Is Favorit a Digg killer?

Fav.or.it is tiny start-up based in a small office an hour’s drive from London. But this “feature rich community-based feed reading system” is about to unleash a wholly original take on reading blogs and news feeds which could see it face-down even the social bookmarking giants like Digg and the newer kids like CoComment.

[Note: this is an edited version of a much longer post which appears on TechCrunch UK]

Favorit brings together blog reading and replying into one simple web application. Its innovative web interface is designed to allow users to let users read any kind of RSS feed, cut-up, mashed-up with other feeds or “sliced” in any kind of way.

homepage

It’s also is a classic Web 2.0 startup which will attempt to solve one of the web’s most frustrating issues, i.e. the separation of reading RSS feeds from being able to comment on the post. Admittedly any blog post is only a click away from a user being able to comment on it. But imagine being to comment, Twitter-like, under a feed and not even have to care about filling in your name, email, etc. Just comment, save and carry on reading. Having witnessed it myself at an exclusive demo, I can confirm that this is what Favorit is capable of.

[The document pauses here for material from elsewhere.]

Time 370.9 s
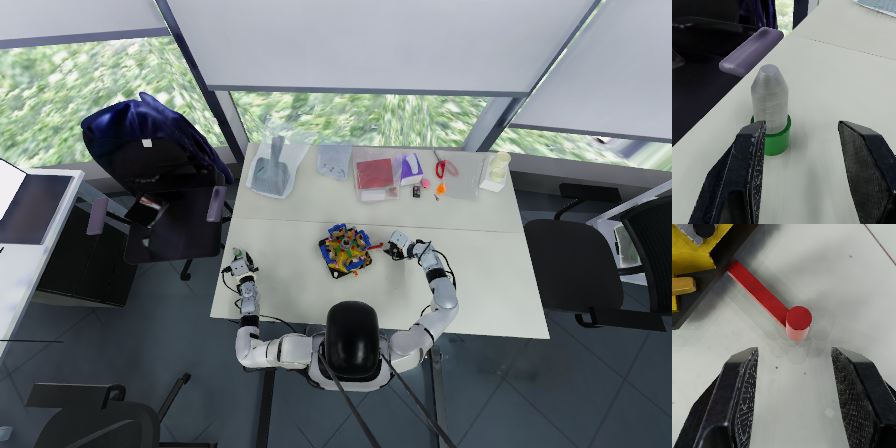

Favorit will this week launch a private beta based on a submitted database of 10,000 blog feeds. (The site is exhibiting at two events in London, FOWA and mashup demo).

Turning feeds into slices

Favorit approaches the issue of reading RSS feeds with the concept of ’slices’. Each post in a feed is categorised and tagged. By choosing a category, tag or rank (or a combination of each) the user can filter what they are reading in a more efficient manner than the normal ‘hose’ effect of having to laboriously wade through hundreds of blog posts in hundreds of feeds.

Comment posting with an API Based on PHP and the Zend Framework, Favorit will launch an API during the public beta enabling it to hook into many more blogging platforms to allow it to send comments back to the sites. Founder Nick Halstead hopes the API will create an ecosystem outside of Favorit.

reply

Now of course there is a glaring issue here. Sites thrive on traffic. But by removing barriers to commenting, Favorit potentially creates a faster turnaround of comments to blogs, and especially blogs at the end of the ‘long tail’.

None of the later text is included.